Не насытившись увиденным, он соизволил посетить арестантскую, где на очередном лихоимце с Сытного рынка изловил блоху и умертвил невинную тварь с целью знакомства с устройством блошиных лапок и челюстей.
Путиловский временно приостановил лабораторные работы и изложил продуманные ночью варианты действия. Берг прослушал все, не встревая, и по размышлении высказал здравую мысль:
— Очень часто домашние химические работы заканчиваются маленькими взрывами. Возможно, означенный Викентьев попал в лечебницу с ожогами после такого взрыва, чем и вызван перерыв в его правопреступной деятельности.
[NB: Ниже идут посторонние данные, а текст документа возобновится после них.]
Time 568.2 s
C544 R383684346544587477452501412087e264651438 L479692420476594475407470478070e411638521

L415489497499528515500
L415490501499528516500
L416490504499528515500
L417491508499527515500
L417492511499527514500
— Отлично! — подумав пару секунд, откликнулся Путиловский. — Евграфий Петрович, проверьте всех пациентов с поражением взрывами за последний месяц!
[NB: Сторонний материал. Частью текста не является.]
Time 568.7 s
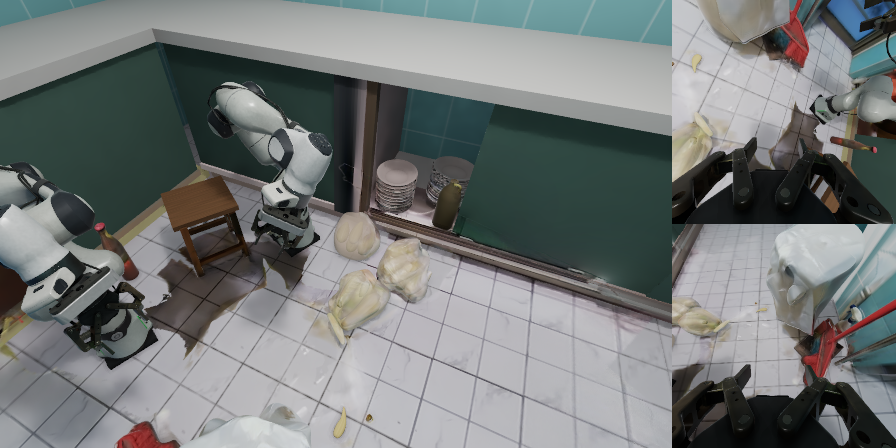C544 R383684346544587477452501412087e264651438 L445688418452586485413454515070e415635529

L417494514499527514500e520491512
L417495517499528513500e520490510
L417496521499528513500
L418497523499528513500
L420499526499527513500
Час назад Медянников просто поднял бы на смех теорию взрывов. Но Берг настолько поразил воображение старовера картинами живой природы, что Евграфий Петрович не стал возражать и сказал, что лично все проверит. А это значило многое.
* * *
«Дядя» как завороженный смотрел в лицо «Красавчика», не в силах оторвать взгляда. Разумом он признавал в этом инвалиде того красивого молодого человека, но чувства твердили: «Боже, как это ужасно!» Революционные реалии впервые проступили так явно. Ранее он с большим энтузиазмом лил в своих речах потоки чужой и своей крови, чем возбуждал ответные чувства в сердцах гимназисток и курсисток. Но вот сделаны первые шаги на этом кровавом поприще — и он неожиданно для себя почувствовал тошноту. Красная кожа, покрытая рубцами ожогов, черная заплата вместо ясного глаза — Николай никак не мог отвести взор.
Викентьев научился это понимать. Он просто отвернул обожженную половину своего лица от Лелявского. И тот облегченно перевел дух.
— Как это вас угораздило? — Николай пытался сохранить вид хладнокровного бойца, привыкшего к ранам и крови, но голос выдавал обратное.
— Бывает. Кислота вскипела, — коротко пояснил Викентьев и хладнокровно пошутил: — Вот теперь я действительно Красавчик. Это весь морфий.
Прежде чем передать пакеты, Викентьев оглядел пивной зал. (С потерей глаза пропало ощущение глубины, все смотрелось плоским, как на картинке. Надо будет привыкать. Доктор посоветовал подбрасывать одной рукой мячик, а второй ловить — тренировать утерянную глубину зрения.) Вроде все спокойно. И он подвинул пакеты с морфием к Николаю:
— Мне срочно нужны деньги. Много ушло на лечение. И еще: мне нужно купить новые документы. До того как сделаю динамит, я сниму новую лабораторию.
— Зачем? — подивился Лелявский. — О вас никто не знает. Работайте спокойно.
— Как это никто? А вы?
— Вы подозреваете, что я могу выдать?